Five sensitive, selective and precise spectrophotometric stability-indicating methods for the determination of fluconazole in the presence of its oxidative degradation product and in pharmaceutical formulations are developed and validated. Method A is a newly developed spectrophotometric one that is called ratio difference method by measuring the difference in amplitudes between 261.5 and 266.5 nm of ratio spectrum. Method B is a third derivative spectrophotometric one, which determines peak amplitudes from 265.5-268nm (peak-peak). Method C is ratio subtraction method. Method D is the first derivative of the ratio spectra by measuring the peak amplitude at 269 nm. Finally, method E is the mean centering of ratio spectra method by measuring the peak amplitude at 266.5 nm.
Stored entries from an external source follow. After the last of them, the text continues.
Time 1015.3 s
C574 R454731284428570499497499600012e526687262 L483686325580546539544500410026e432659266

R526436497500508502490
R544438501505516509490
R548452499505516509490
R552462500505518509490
The proposed methods allow the determination of fluconazole in the presence of its oxidative degradation product over a concentration range of 50-400 μg.mL-1 with mean percentage recoveries of 100.24±0.91, 99.91±0.52, 100.20±1.26, 99.79±0.69, and 100.77±0.72 respectively. The selectivity of the proposed methods is checked using laboratory prepared mixtures. The proposed methods have been successfully applied to the analysis of fluconazole in pharmaceutical dosage forms without interference from other dosage form additives and the results have been statistically compared with a reported method.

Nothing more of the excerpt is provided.